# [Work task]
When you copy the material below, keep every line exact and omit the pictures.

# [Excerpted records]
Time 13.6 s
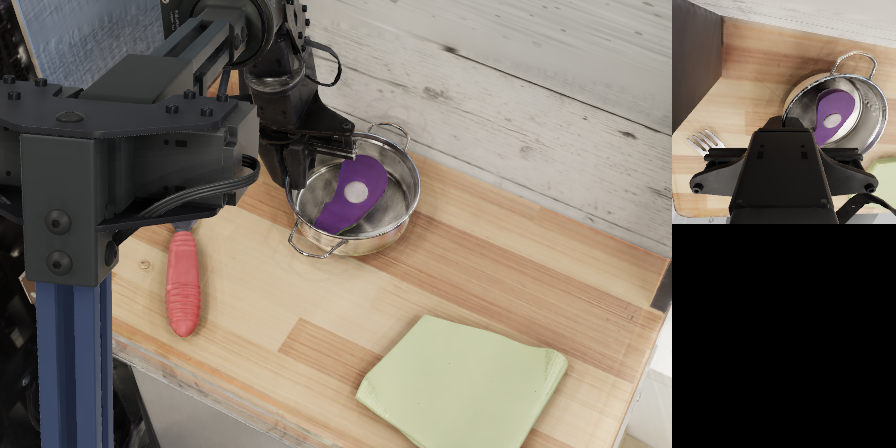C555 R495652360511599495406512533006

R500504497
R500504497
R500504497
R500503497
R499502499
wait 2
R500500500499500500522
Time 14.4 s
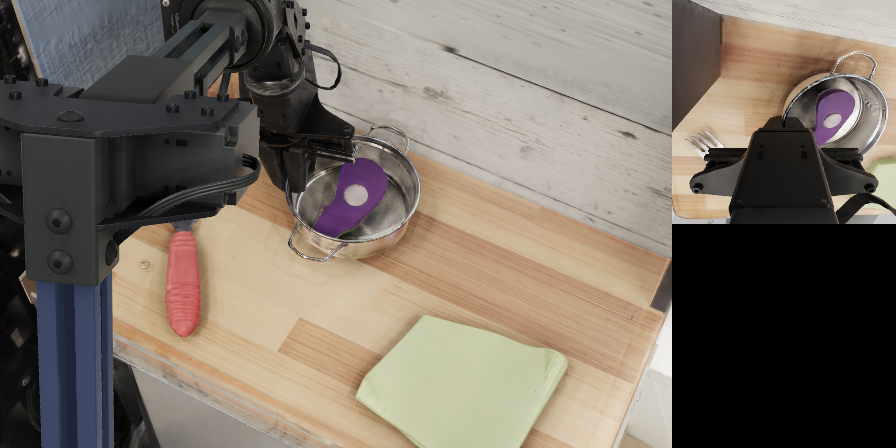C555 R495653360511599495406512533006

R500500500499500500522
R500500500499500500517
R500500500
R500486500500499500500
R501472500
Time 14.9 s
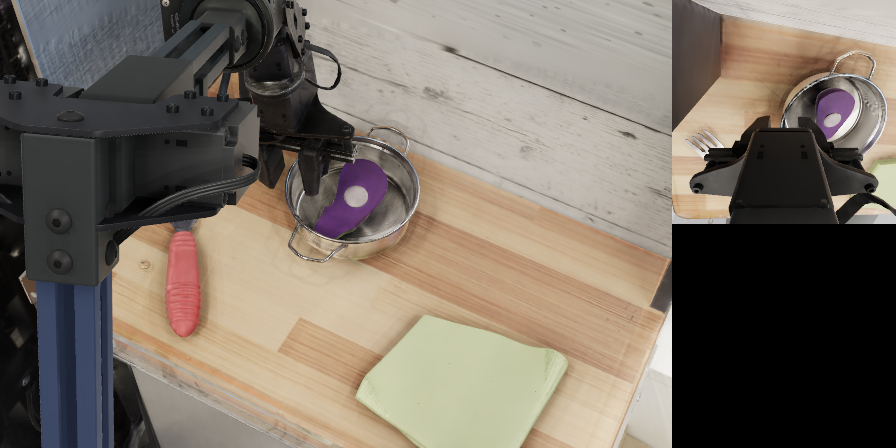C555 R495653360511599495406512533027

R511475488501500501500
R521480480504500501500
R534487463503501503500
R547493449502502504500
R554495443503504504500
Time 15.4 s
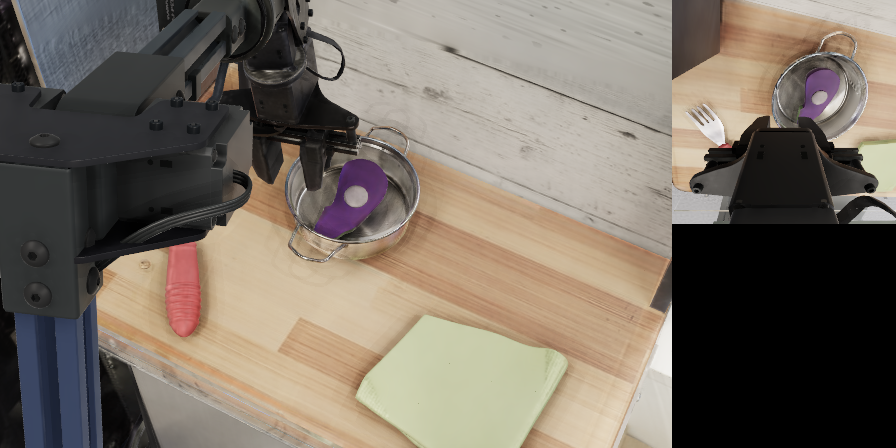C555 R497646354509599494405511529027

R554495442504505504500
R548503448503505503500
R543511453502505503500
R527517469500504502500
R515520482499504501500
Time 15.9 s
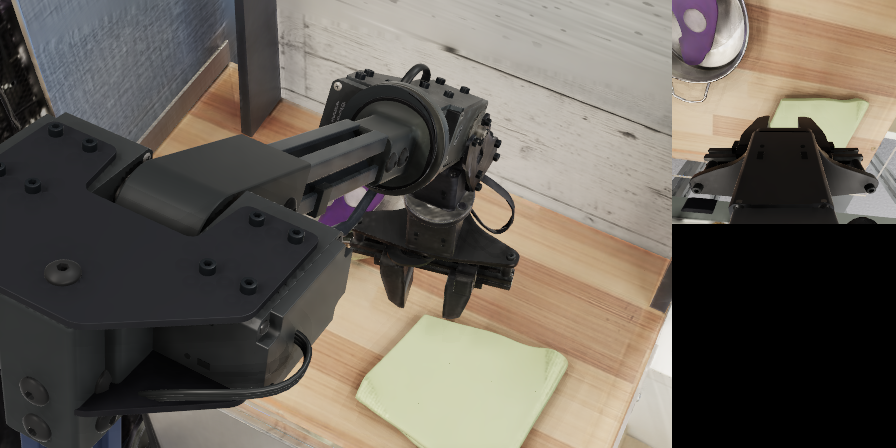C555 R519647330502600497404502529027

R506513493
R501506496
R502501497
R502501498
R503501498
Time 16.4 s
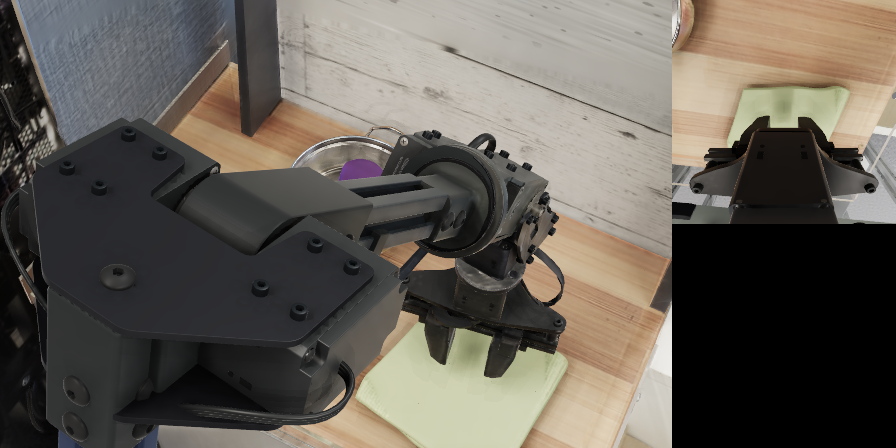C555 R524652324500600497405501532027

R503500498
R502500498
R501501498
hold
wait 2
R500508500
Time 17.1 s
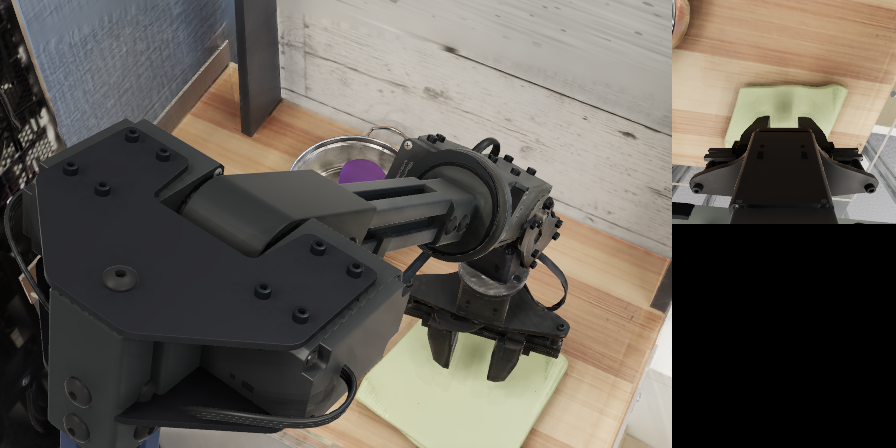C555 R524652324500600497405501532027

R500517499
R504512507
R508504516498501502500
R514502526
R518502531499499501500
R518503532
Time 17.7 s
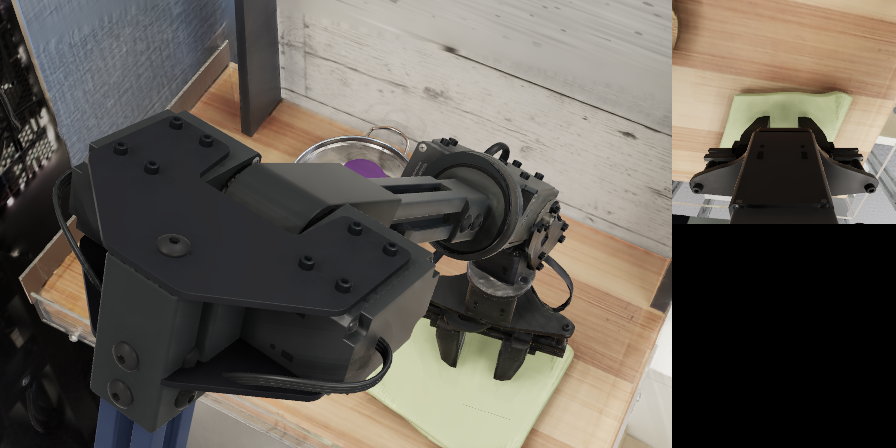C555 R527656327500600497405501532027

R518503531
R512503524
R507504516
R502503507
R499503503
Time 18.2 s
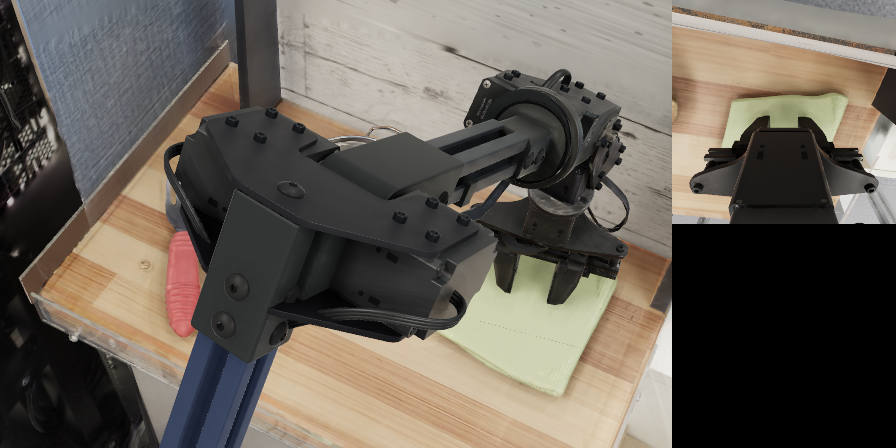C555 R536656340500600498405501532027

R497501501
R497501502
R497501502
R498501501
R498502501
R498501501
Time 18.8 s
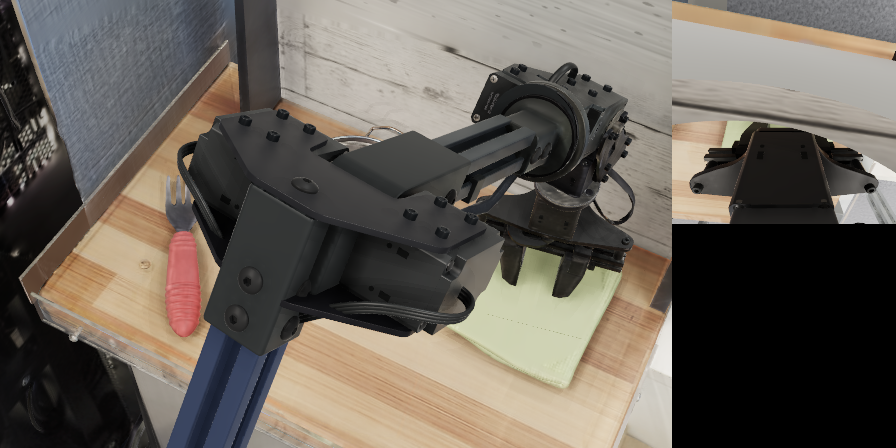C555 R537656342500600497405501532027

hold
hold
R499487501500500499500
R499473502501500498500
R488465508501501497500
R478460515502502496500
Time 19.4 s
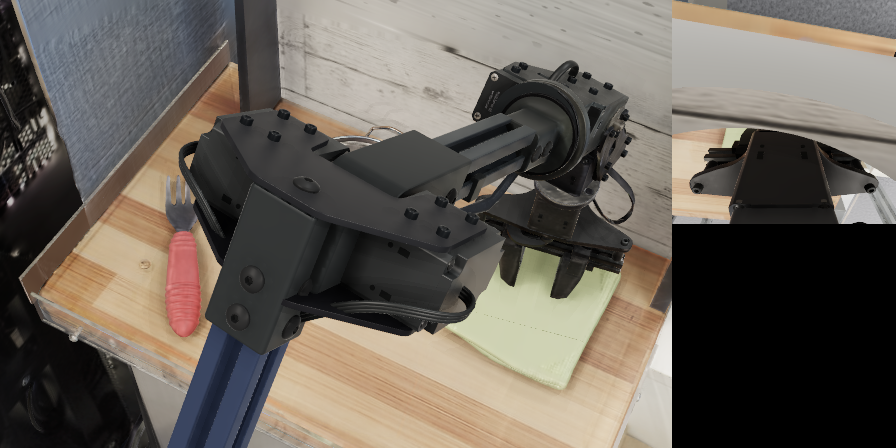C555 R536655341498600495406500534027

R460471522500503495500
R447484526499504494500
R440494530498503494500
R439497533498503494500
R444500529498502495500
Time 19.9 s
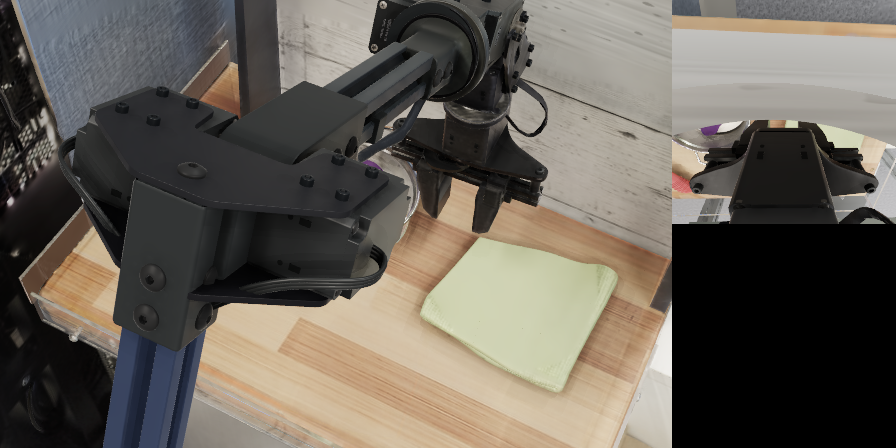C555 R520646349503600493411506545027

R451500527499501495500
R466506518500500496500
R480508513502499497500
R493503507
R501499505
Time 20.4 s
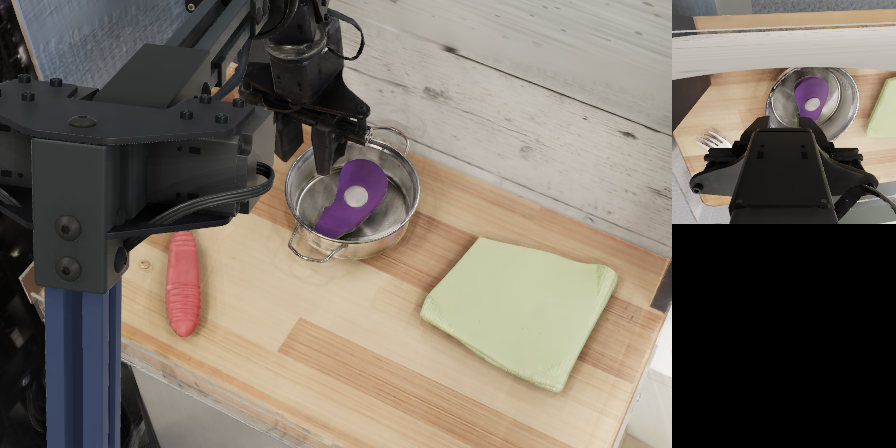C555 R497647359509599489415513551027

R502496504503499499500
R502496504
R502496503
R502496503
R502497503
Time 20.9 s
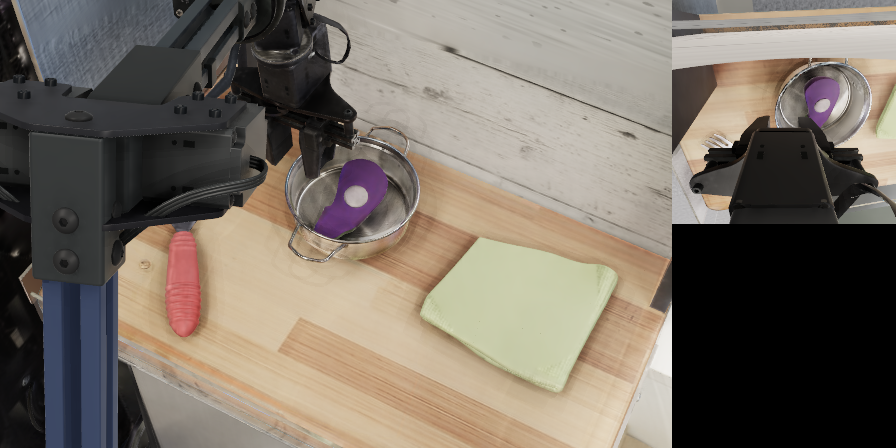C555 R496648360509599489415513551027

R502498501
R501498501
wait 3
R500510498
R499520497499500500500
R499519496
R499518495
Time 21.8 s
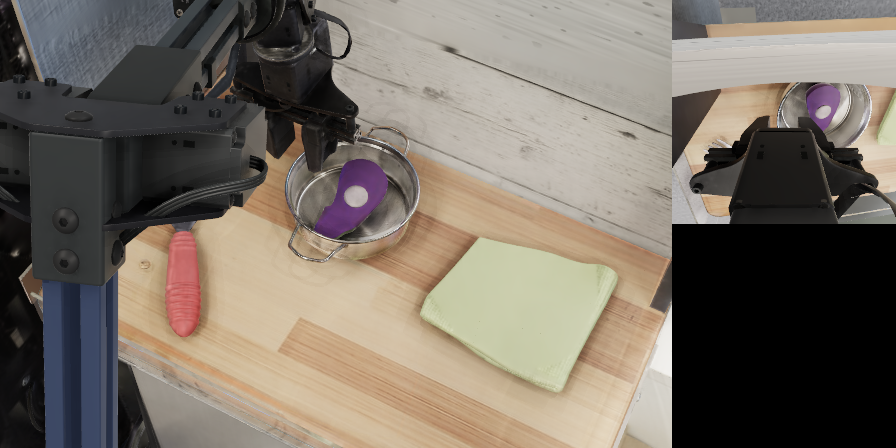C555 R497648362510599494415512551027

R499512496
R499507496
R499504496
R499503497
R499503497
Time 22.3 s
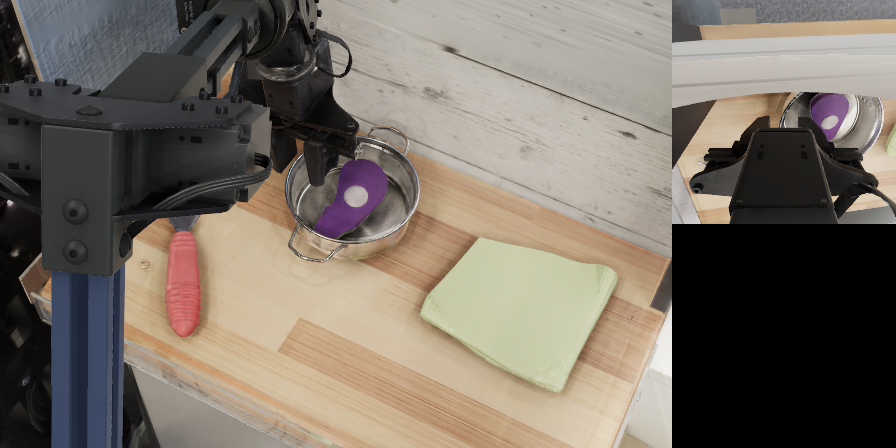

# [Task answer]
Time 13.6 s
C555 R495652360511599495406512533006

R500504497
R500504497
R500504497
R500503497
R499502499
wait 2
R500500500499500500522
Time 14.4 s
C555 R495653360511599495406512533006

R500500500499500500522
R500500500499500500517
R500500500
R500486500500499500500
R501472500
Time 14.9 s
C555 R495653360511599495406512533027

R511475488501500501500
R521480480504500501500
R534487463503501503500
R547493449502502504500
R554495443503504504500
Time 15.4 s
C555 R497646354509599494405511529027

R554495442504505504500
R548503448503505503500
R543511453502505503500
R527517469500504502500
R515520482499504501500
Time 15.9 s
C555 R519647330502600497404502529027

R506513493
R501506496
R502501497
R502501498
R503501498
Time 16.4 s
C555 R524652324500600497405501532027

R503500498
R502500498
R501501498
hold
wait 2
R500508500
Time 17.1 s
C555 R524652324500600497405501532027

R500517499
R504512507
R508504516498501502500
R514502526
R518502531499499501500
R518503532
Time 17.7 s
C555 R527656327500600497405501532027

R518503531
R512503524
R507504516
R502503507
R499503503
Time 18.2 s
C555 R536656340500600498405501532027

R497501501
R497501502
R497501502
R498501501
R498502501
R498501501
Time 18.8 s
C555 R537656342500600497405501532027

hold
hold
R499487501500500499500
R499473502501500498500
R488465508501501497500
R478460515502502496500
Time 19.4 s
C555 R536655341498600495406500534027

R460471522500503495500
R447484526499504494500
R440494530498503494500
R439497533498503494500
R444500529498502495500
Time 19.9 s
C555 R520646349503600493411506545027

R451500527499501495500
R466506518500500496500
R480508513502499497500
R493503507
R501499505
Time 20.4 s
C555 R497647359509599489415513551027

R502496504503499499500
R502496504
R502496503
R502496503
R502497503
Time 20.9 s
C555 R496648360509599489415513551027

R502498501
R501498501
wait 3
R500510498
R499520497499500500500
R499519496
R499518495
Time 21.8 s
C555 R497648362510599494415512551027

R499512496
R499507496
R499504496
R499503497
R499503497
Time 22.3 s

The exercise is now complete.